Specifying Genericity through Inclusiveness and Abstractness Continuous Scales
Claudia Collacciani, Andrea Amelio Ravelli, Marianna Marcella Bolognesi
TL;DR
This paper tackles the challenge of modeling NP genericity beyond binary classifications by introducing a two-dimensional, continuous annotation framework based on Inclusiveness and Abstractness. Grounded in linguistic theory, the approach is designed for crowd-sourcing and validated with a 324-sentence pilot dataset, showing that continuous ratings align with expert binary labels while capturing nuanced gradience. Logistic regression experiments demonstrate that INC and ABS (especially when used together) effectively predict GENERIC vs NON-GENERIC judgments, underscoring the added value of dual-dimensional annotations.
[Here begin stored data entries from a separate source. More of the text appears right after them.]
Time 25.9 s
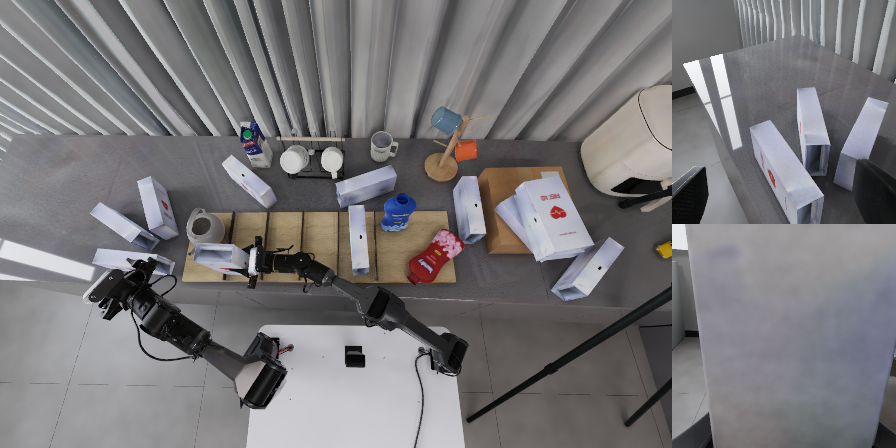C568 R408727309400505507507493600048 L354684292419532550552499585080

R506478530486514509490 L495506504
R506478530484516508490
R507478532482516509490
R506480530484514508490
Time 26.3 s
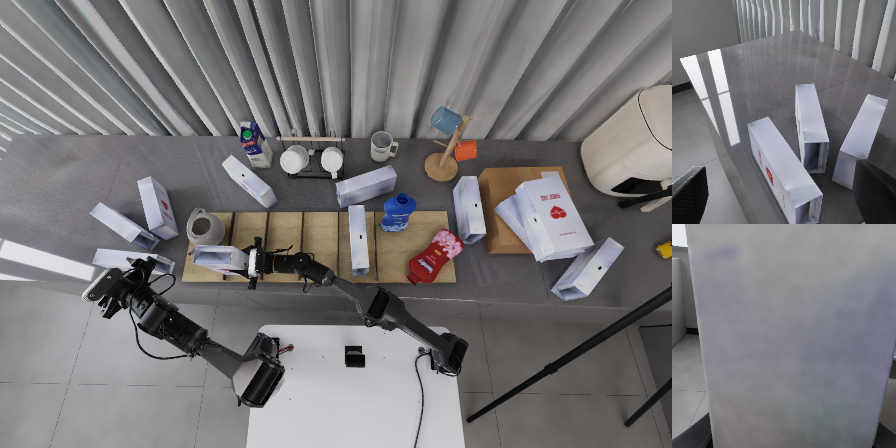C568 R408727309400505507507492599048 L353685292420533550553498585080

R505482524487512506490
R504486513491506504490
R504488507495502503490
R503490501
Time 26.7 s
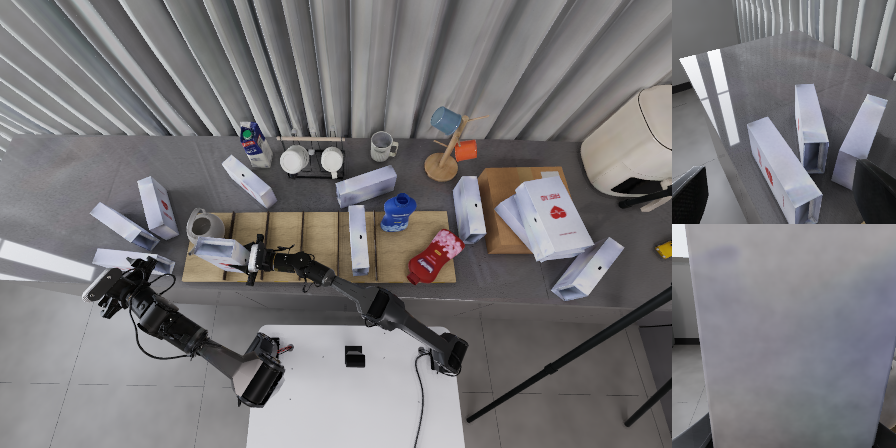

The work provides a first openly accessible dataset and methodology to construct real-language resources for semantics research and commonsense knowledge repositories to enhance various NLP applications.
Abstract
This paper introduces a novel annotation framework for the fine-grained modeling of Noun Phrases' (NPs) genericity in natural language. The framework is designed to be simple and intuitive, making it accessible to non-expert annotators and suitable for crowd-sourced tasks. Drawing from theoretical and cognitive literature on genericity, this framework is grounded in established linguistic theory. Through a pilot study, we created a small but crucial annotated dataset of 324 sentences, serving as a foundation for future research. To validate our approach, we conducted an evaluation comparing our continuous annotations with existing binary annotations on the same dataset, demonstrating the framework's effectiveness in capturing nuanced aspects of genericity. Our work offers a practical resource for linguists, providing a first annotated dataset and an annotation scheme designed to build real-language datasets that can be used in studies on the semantics of genericity, and NLP practitioners, contributing to the development of commonsense knowledge repositories valuable in enhancing various NLP applications.